The joint probability density function of $V$ can be evaluated by its CDF with the relation:

$$ F_{V_1,V_2}(v_1,v_2) = Pr(U_1<v_1/\beta, \: U_2<v_2/\beta, \: \beta > 0) + Pr(U_1>v_1/\beta, \: U_2>v_2/\beta, \: \beta < 0)\\ f_{V_1,V_2}(v_1,v_2) = \frac{\partial F_{V_1,V_2}(v_1,v_2)}{\partial v_1 \partial v_2}\\ f_{V_1,V_2}(v_1,v_2) = \int_{-\infty}^\infty \frac{f_\beta(\beta)}{\beta^2} f_{U_1} \left( \frac{v_1}{\beta} \right) f_{U_2} \left( \frac{v_2}{\beta} \right) \, d\beta $$

Then, I have a random vector $X$ defined as

$$ X = \left[ \begin{matrix} X_1 \\ X_2 \end{matrix} \right] = V + W = \left[ \begin{matrix} V_1 + W_1 \\ V_2 + W_2 \end{matrix} \right] $$ with known marginals $f_{W_1}(w_1)$ and $f_{W_2}(w_2)$.

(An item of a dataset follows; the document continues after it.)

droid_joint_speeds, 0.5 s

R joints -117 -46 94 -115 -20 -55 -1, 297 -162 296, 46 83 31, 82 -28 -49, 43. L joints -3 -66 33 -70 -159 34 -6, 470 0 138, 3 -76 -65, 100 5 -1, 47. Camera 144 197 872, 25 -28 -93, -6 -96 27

How can I evaluate the joint probability density function of the vector $X$?

I have tried to use the same CDF approach adopted above, obtaining the following expression

$$ f_{X_1,X_2}(x_1,x_2) = \int_{-\infty}^{\infty}f_{W_1}(\tau)f_{V_1}(x_1-\tau) \, d\tau \int_{-\infty}^{\infty}f_{W_2}(\nu)f_{V_2}(x_2-\nu) \, d\nu $$

But I think that it is true only if $V_1$ and $V_2$ are independent. And then, if they share the same $\beta$ r.v. on its structure, they are dependent variables. Am I right?

Edit: $U_1$, $U_2$, $\beta$, $W_1$ and $W_2$ are independent random variables.